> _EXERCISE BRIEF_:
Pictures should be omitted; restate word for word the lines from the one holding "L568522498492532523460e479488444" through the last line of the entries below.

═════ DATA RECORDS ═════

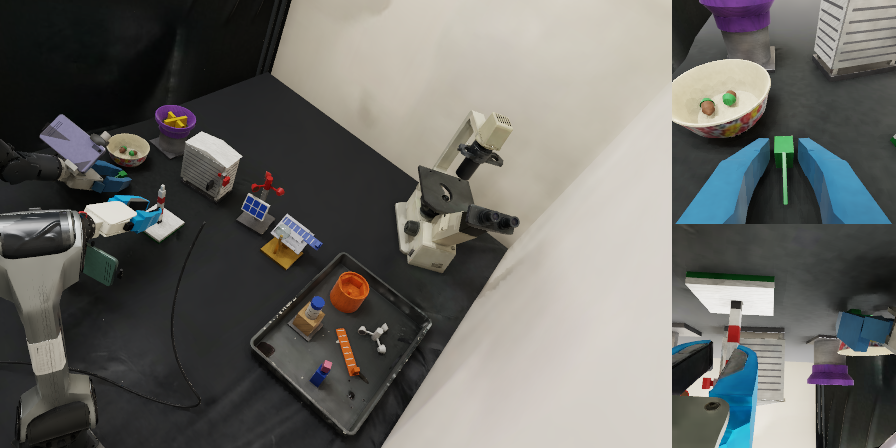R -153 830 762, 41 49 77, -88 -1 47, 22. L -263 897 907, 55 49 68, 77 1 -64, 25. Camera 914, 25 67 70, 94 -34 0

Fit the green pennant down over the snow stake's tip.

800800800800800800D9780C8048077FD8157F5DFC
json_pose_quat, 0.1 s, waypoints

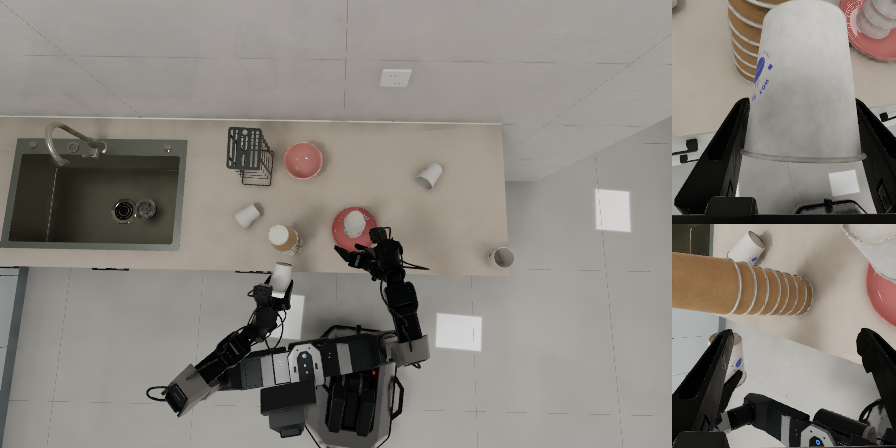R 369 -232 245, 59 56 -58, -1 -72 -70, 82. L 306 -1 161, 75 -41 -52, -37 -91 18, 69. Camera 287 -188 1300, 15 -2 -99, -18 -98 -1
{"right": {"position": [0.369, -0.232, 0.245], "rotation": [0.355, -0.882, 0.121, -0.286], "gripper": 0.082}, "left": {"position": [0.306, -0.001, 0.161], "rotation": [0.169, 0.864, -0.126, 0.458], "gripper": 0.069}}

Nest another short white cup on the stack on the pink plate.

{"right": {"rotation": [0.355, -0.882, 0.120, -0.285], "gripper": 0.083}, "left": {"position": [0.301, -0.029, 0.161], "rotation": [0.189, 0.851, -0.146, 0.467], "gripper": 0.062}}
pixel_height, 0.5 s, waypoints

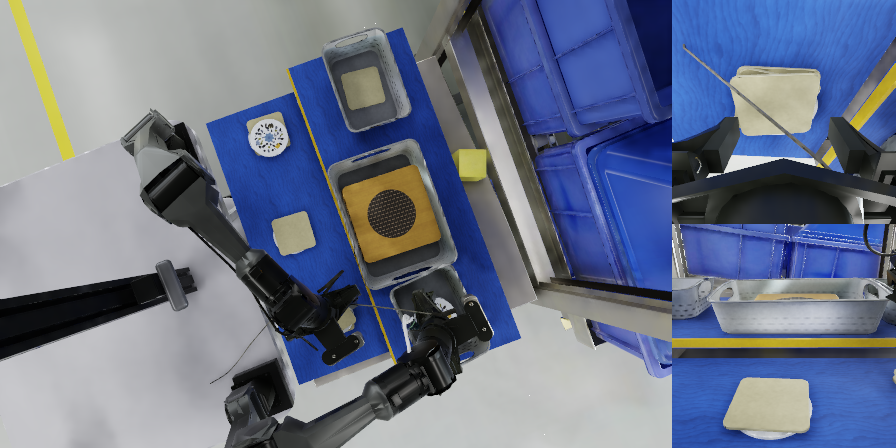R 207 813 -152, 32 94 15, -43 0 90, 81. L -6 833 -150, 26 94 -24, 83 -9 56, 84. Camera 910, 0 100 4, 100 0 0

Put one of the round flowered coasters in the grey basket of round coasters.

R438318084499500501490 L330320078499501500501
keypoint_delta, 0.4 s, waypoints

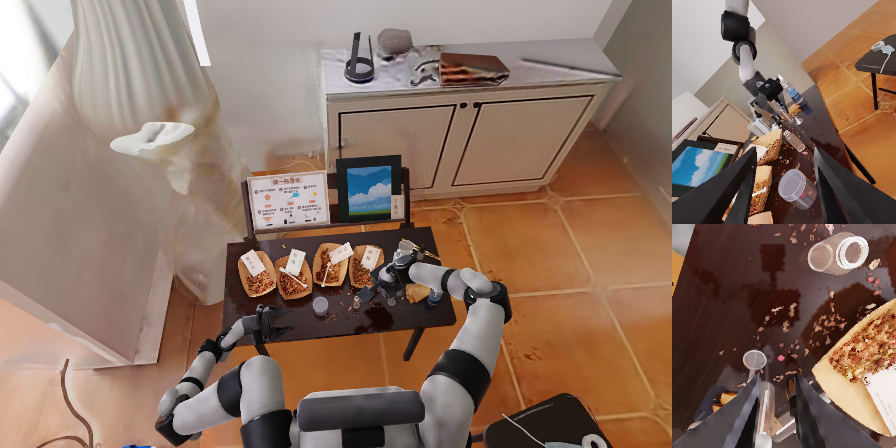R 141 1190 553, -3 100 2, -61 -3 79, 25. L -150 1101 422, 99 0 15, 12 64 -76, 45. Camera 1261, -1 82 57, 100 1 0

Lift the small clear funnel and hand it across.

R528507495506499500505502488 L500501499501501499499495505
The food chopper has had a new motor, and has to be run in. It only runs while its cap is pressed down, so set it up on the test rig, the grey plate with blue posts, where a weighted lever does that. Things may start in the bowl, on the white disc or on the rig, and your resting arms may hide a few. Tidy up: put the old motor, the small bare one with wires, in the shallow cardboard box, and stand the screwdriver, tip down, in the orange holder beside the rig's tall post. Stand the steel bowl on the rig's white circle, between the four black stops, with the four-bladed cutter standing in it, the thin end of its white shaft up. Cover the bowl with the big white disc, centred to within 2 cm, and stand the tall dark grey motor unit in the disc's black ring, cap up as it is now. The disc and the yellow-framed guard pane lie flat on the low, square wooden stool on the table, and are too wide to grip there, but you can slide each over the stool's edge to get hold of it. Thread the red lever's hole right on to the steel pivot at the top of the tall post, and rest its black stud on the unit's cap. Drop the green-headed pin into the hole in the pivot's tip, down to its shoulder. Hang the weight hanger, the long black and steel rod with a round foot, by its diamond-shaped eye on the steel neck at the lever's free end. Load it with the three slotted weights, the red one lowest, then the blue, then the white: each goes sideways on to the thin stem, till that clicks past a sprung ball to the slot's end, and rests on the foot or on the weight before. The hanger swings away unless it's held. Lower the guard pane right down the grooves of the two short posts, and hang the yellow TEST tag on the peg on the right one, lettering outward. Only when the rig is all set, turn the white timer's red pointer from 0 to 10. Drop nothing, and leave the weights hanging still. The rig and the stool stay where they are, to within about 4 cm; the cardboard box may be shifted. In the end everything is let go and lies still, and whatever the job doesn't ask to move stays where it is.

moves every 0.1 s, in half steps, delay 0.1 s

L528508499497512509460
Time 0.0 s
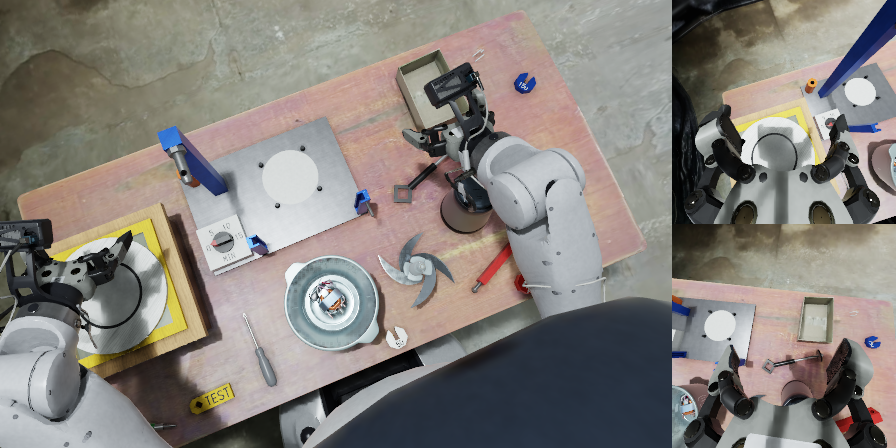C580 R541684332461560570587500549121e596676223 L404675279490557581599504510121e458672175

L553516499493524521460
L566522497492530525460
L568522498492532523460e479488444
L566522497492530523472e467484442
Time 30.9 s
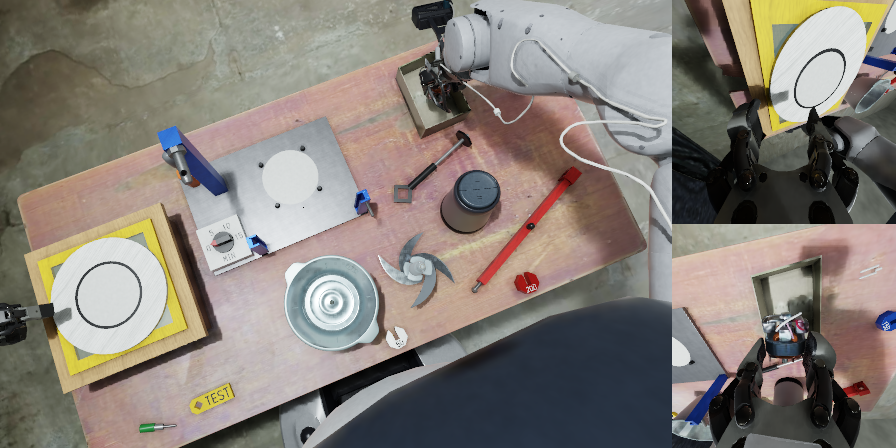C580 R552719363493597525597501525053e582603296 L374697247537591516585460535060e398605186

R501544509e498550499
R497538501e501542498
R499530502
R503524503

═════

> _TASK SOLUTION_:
L568522498492532523460e479488444
L566522497492530523472e467484442
Time 30.9 s
C580 R552719363493597525597501525053e582603296 L374697247537591516585460535060e398605186

R501544509e498550499
R497538501e501542498
R499530502
R503524503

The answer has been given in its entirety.